TLS Certificate Best Practices
Guidelines for Securing Web-based Communications
Use of a digital certificate for security and TLS encryption of web-based communications provides a number of advantages over traditional “clear-text” communications.
- Authentication - proof of the identity of the web site visitors are connecting to
- Information Privacy - assurance that communications between visitors and the web server cannot be viewed by other Internet users
- Information Integrity - assurance that information displayed or entered through the users browser can’t be altered on its way to/from the web server
Not every web server has requirements for the installation of a digital certificate.
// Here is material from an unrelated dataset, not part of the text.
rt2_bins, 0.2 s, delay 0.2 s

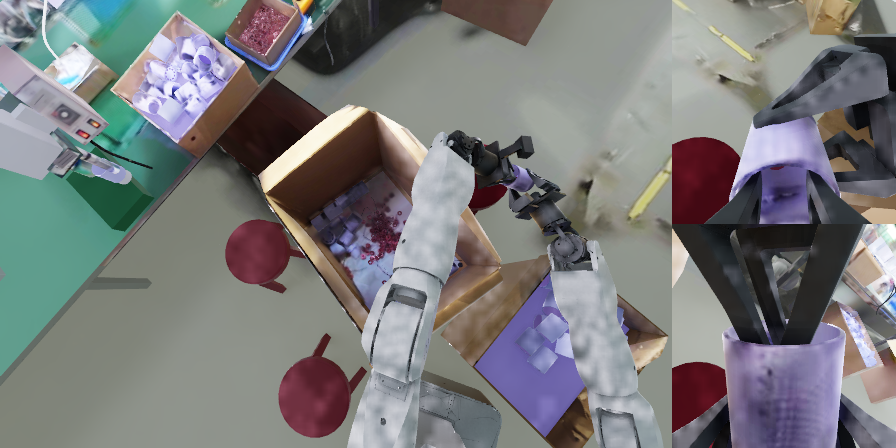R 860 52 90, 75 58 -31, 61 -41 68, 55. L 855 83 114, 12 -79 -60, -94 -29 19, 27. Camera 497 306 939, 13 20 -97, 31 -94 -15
Servers sharing public information probably don’t need TLS encryption to ensure privacy, although in some cases the server authentication and data integrity benefits may be required.
The role of the server, including the types of processes involved (reading data versus allowing updates) and sensitivity of the information (public data versus confidential) must be analyzed. As the purpose for the server changes over time, the requirements for security should also be revisited. Performance issues must also be considered, as there is a processing cost associated with encryption.
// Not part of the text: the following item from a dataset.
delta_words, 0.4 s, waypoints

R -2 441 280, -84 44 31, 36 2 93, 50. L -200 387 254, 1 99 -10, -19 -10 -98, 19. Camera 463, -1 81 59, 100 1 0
You should evaluate obtaining and installing a digital certificate for your web server if:
- Authentication of some or all users who visit the site is required (e.g., usernames and passwords are used for access to some or all of the site, by some or all of the visitors)
- Visitors need to have the option of verifying that they are connected to the correct ("official") web site
- Sensitive or confidential institutional information is displayed to visitors
- Personal information is viewed and/or submitted by visitors to the site
- Integrity of the information presented or entered is important (i.e., an assurance that nothing can be changed in transit)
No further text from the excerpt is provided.